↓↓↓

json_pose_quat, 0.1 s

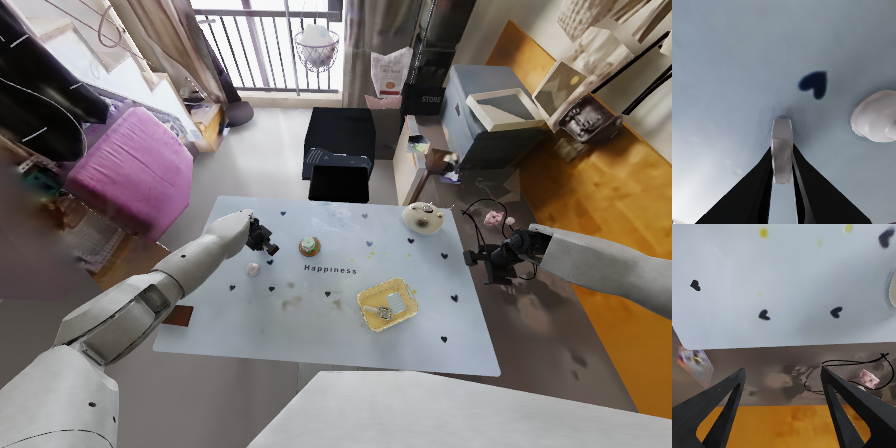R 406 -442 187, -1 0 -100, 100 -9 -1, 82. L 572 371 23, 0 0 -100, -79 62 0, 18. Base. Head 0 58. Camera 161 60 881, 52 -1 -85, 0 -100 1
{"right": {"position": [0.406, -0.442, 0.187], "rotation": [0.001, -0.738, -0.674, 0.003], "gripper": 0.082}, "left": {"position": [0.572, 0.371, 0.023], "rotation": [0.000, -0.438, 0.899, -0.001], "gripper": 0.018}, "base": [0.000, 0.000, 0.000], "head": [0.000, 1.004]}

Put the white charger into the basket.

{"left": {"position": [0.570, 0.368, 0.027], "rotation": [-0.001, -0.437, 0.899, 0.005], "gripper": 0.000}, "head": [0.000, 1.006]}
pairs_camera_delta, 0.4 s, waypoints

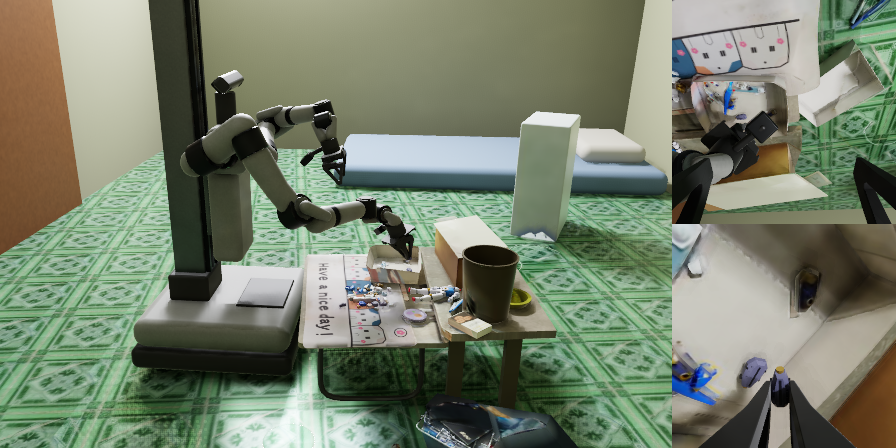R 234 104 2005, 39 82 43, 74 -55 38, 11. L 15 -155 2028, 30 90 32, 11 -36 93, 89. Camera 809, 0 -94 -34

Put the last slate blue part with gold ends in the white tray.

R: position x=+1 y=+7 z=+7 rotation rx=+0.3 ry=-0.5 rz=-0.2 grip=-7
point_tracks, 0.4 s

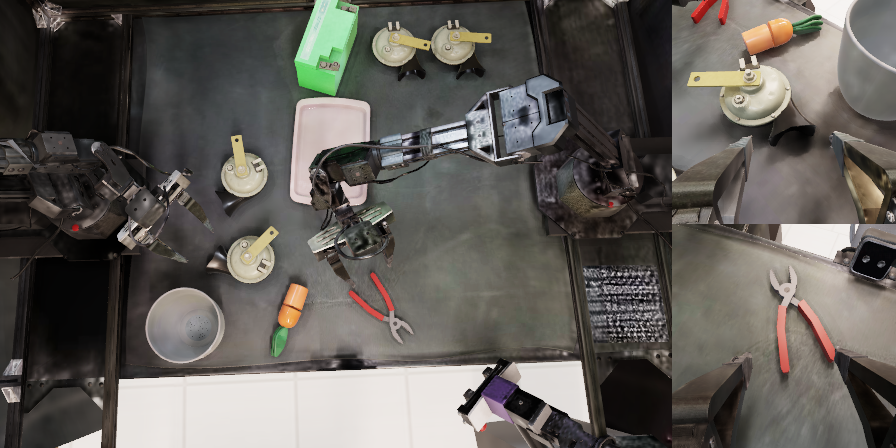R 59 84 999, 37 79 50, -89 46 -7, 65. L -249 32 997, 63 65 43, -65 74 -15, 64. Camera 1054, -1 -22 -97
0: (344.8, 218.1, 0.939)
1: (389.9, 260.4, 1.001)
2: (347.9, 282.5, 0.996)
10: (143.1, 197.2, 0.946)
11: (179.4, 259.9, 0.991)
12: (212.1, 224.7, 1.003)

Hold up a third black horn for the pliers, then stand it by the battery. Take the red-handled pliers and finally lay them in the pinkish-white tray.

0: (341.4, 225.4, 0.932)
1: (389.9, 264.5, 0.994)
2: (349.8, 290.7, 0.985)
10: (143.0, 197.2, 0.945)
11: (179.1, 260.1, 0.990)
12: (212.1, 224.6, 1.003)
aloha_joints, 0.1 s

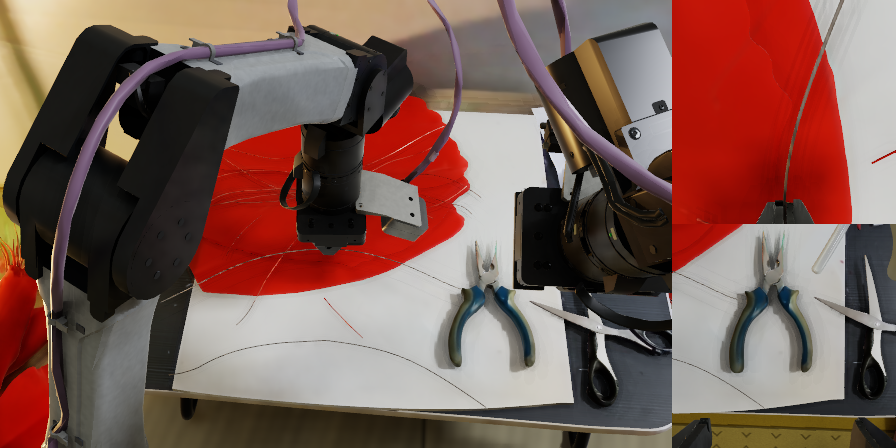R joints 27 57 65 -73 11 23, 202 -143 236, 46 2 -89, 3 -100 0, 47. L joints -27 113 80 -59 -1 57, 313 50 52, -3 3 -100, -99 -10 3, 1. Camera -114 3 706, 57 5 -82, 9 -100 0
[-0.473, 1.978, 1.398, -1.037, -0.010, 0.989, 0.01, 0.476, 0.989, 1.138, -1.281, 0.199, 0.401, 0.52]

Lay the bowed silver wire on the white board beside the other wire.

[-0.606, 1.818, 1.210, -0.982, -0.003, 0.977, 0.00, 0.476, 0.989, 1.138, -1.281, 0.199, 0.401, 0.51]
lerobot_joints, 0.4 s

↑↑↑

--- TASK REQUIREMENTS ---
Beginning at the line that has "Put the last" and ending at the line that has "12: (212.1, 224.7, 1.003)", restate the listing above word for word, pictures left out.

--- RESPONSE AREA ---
Put the last slate blue part with gold ends in the white tray.

R: position x=+1 y=+7 z=+7 rotation rx=+0.3 ry=-0.5 rz=-0.2 grip=-7
point_tracks, 0.4 s

R 59 84 999, 37 79 50, -89 46 -7, 65. L -249 32 997, 63 65 43, -65 74 -15, 64. Camera 1054, -1 -22 -97
0: (344.8, 218.1, 0.939)
1: (389.9, 260.4, 1.001)
2: (347.9, 282.5, 0.996)
10: (143.1, 197.2, 0.946)
11: (179.4, 259.9, 0.991)
12: (212.1, 224.7, 1.003)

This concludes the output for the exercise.